Rehabilitation milestones
| Time Post‑Injury | Typical Goal |
|---|---|
| 0‑2 weeks | Pain control, protect fracture, passive shoulder ROM |
| 2‑6 weeks | Begin active‑assisted ROM, maintain elbow/wrist motion |
| 6‑12 weeks | Progress to active ROM, light strengthening of rotator cuff |
| 3‑6 months | Full strength training, return to normal activities |
Prevention
- Bone health optimization: Regular weight‑bearing exercise, adequate calcium and vitamin D, and screening for osteoporosis at age 65 (or earlier if risk factors exist).
- Fall‑prevention strategies: Balance training (Tai Chi, yoga), home safety modifications, vision checks, and medication review for sedatives.
- Protective equipment: Use helmets, elbow pads, and shoulder guards in high‑risk sports.
- Avoid high‑risk behaviors: Do not drive under the influence; use seat belts and child safety seats correctly.
- Regular health check‑ups: Monitor chronic conditions (diabetes, rheumatoid arthritis) that may affect bone quality.
Complications
If a humeral fracture is inadequately treated or left untreated, several complications can arise:
- Non‑union or delayed union: Failure of the bone to heal, leading to chronic pain.

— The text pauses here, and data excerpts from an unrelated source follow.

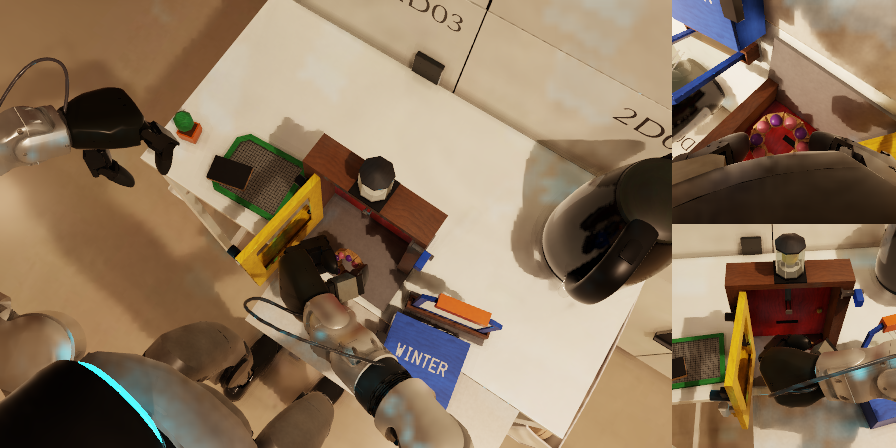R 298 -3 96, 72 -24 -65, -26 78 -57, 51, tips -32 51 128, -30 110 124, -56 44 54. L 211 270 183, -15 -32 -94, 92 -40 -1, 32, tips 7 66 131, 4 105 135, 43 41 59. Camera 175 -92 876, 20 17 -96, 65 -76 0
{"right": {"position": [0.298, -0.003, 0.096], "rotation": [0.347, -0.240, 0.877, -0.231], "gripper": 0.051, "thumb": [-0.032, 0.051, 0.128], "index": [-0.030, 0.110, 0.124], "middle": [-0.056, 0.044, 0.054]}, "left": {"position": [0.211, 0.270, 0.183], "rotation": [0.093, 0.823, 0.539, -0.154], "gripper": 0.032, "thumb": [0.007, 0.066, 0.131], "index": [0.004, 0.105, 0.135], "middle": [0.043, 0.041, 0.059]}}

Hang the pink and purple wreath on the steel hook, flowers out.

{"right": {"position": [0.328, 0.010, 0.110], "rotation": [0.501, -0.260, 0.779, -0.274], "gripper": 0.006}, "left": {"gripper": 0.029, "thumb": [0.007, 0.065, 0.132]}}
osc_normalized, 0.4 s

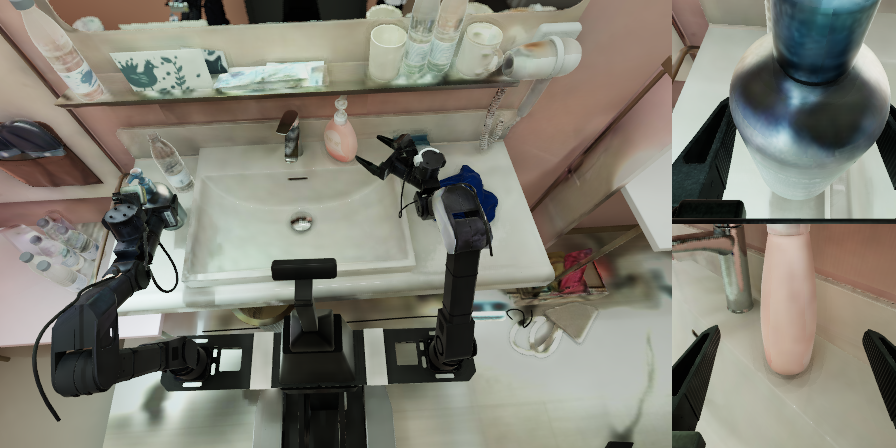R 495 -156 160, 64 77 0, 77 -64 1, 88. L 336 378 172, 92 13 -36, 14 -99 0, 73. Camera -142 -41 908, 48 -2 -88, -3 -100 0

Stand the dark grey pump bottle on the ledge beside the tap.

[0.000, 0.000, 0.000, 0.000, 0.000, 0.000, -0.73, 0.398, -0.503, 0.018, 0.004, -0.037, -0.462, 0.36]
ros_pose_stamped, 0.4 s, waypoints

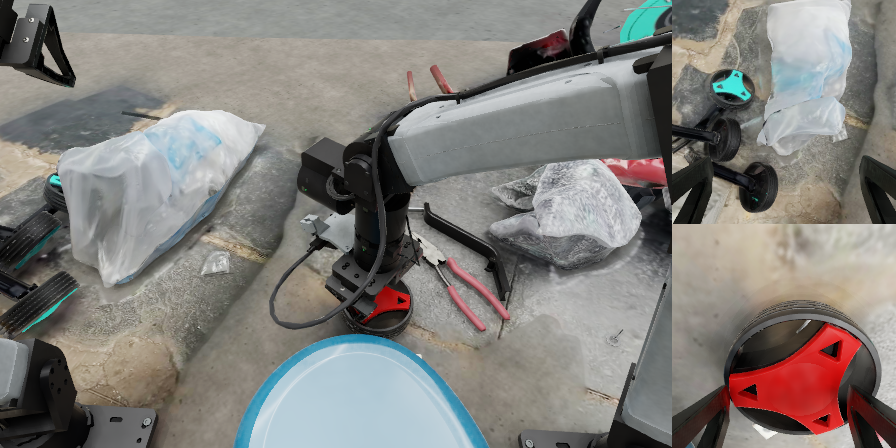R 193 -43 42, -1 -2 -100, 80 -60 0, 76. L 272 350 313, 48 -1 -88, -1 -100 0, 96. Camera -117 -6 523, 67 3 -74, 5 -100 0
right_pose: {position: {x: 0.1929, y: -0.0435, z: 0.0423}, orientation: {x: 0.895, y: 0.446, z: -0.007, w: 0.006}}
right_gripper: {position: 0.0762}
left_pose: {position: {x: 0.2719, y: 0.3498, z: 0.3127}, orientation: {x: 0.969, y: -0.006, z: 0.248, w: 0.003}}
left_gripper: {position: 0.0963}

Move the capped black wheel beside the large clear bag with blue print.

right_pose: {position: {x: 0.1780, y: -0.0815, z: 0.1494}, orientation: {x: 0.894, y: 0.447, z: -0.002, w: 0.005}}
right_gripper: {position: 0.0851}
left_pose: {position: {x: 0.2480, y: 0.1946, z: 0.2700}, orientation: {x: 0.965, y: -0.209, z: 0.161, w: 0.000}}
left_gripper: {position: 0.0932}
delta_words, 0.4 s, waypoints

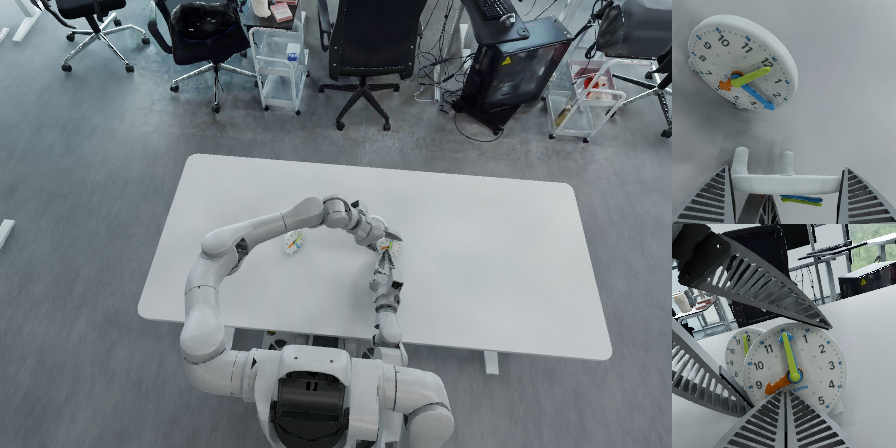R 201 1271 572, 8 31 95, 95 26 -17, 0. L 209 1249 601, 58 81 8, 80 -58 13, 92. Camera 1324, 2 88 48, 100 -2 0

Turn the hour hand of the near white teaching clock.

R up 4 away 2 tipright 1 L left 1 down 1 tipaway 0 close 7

- Malunion: Healing in a misaligned position, causing restricted shoulder or elbow motion.
- Neurovascular injury: Persistent radial or axillary nerve palsy, rare but serious.
- Joint stiffness: Adhesive capsulitis (“frozen shoulder”) due to prolonged immobilization.
- Post‑traumatic arthritis: Especially with intra‑articular fractures affecting the shoulder joint.
- Infection: In open fractures or after surgical fixation.
- Compartment syndrome (rare): Increased pressure in the arm compartments leading to muscle and nerve damage.
When to Seek Emergency Care
- Severe, worsening pain that is not relieved by prescribed medication.
- Visible bone protruding through the skin (open fracture).
- Sudden loss of sensation or movement in the hand, wrist, or fingers.
- Cold, pale, or bluish skin indicating compromised blood flow.
- Rapid swelling that spreads quickly up the arm.
- Signs of shock – dizziness, fainting, rapid heartbeat, or shallow breathing.
References:
[1] American Academy of Orthopaedic Surgeons. “Humerus Fractures.” AAOS, 2023.
[2] Mayo Clinic. “Humerus fracture.” Mayo Clinic, 2022.
[3] CDC. “Falls and Falls Prevention.” Centers for Disease Control and Prevention, 2021.
[4] NIH Osteoporosis and Related Bone Diseases National Resource Center. “Bone Health and Osteoporosis.” 2022.
[5] Cleveland Clinic. “Treatment of Humerus Fractures.” 2023.